Die Kamera kann weiters eine Lichtquelle 21 umfassen, mittels welcher Lichtquelle 21 ein strukturiertes Licht ausgegeben wird. In 2 ist das strukturierte Licht durch den Lichtstrahl 22 dargestellt.

Gemäß einer bei der Überprüfung zu Grunde liegende und anzuwendenden Regel kann der Lichtstrahl 22 in einer bestimmten Position des Bildbereiches von einer Oberfläche reflektiert werden. Bei dem in 2a veranschaulichtem Anwendungsbeispiel wird der Lichtstrahl 22 durch die Fahrzeugoberfläche 23 des Fahrzeuges 19 reflektiert. Der reflektierte Lichtstrahl 22 ist in Form eines Lichtpunktes 24 in dem durch den Bildsensor 2 aufgenommenen Bildbereich 20 sichtbar. Die Ist-Position des Lichtpunktes 24 kann zur Bewertung der Einstellung des Objektives mit der Soll-Position des Lichtpunktes abgeglichen werden.

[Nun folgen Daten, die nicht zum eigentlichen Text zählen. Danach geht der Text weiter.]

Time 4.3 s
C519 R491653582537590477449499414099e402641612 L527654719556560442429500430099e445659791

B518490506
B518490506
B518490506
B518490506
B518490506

2b zeigt den Fall, dass die Kamera, sprich das Objektiv 1, der Bildsensor 2 und die Lichtquelle unrichtig vom Fahrzeug 19 weg orientiert sind. Der Lichtstrahl 22 wird nicht von der Fahrzeugoberfläche 23 reflektiert. Eine Reflexion des Lichtstrahls 22 an einer Oberfläche eines Gegenstandes 25 ist durch die von den Reflexionseigenschaften der Fahrzeugoberfläche 23 abweichenden Reflexionseigenschaften der Oberfläche des Gegenstandes 25 ermittelbar.

2c zeigt den Fall, dass die Kamera, sprich das Objektiv 1, der Bildsensor 2 und die Lichtquelle 22 unrichtig zum Fahrzeug 19 hin orientiert sind. Der Lichtstrahl 22 wird zwar von der Fahrzeugoberfläche 23 reflektiert, jedoch stimmt die Ist-Position des Lichtpunktes 24 nicht mit der Soll-Position überein, wodurch die Fehlstellung des Objektives 1, des Bildsensors 2 und der Lichtquelle 22 ermittelbar ist.

Vorzugsweise ist - wie in den 2 eingetragen - die Lichtquelle 21 mit dem Objektiv 1 und/oder dem Bildsensor 2 fest verbunden.

3 veranschaulicht die Ermittlung der Lage und/oder der Orientierung einer Oberfläche 26 eines Gegenstandes 25 durch die Ausgabe eines strukturierten Lichtes durch eine Lichtquelle 21. Die Lichtquelle 21 ist wiederum fest mit dem Objektiv 1 und/oder dem Bildsensor 2 verbunden.

Die Lichtquelle 21 emittiert die Lichtstrahlen 22, 22', 22", welche Lichtstrahlen 22, 22', 22" an der Oberfläche 26 des Gegenstandes 25 an den Punkten 24, 24', 24" reflektiert werden. In Abhängigkeit der Distanz der Oberfläche 26 zu der Lichtquelle 21 und in Abhängigkeit der Neigung der Oberfläche 26 sind die Lichtpunkte 24, 24', 24" durch die Abstände d1, d2 unterschiedlich beabstandet.

Da die Lichtpunkte 24, 24', 24" im Bildbereich 20 liegen, sind diese mittels des Bildsensors 2 aufnehmbar, sodass anhand der über den Bildsensor 2 generierten Bilddaten die Positionen der Lichtpunkte 24, 24', 24" ermittelbar sind und unter Beachtung der oben angeführten geometrischen Verhältnisse die Lage und/oder die Neigung der Oberfläche 26 unter Anwendung der gängigen Lehre der Geometrie ermittelbar sind.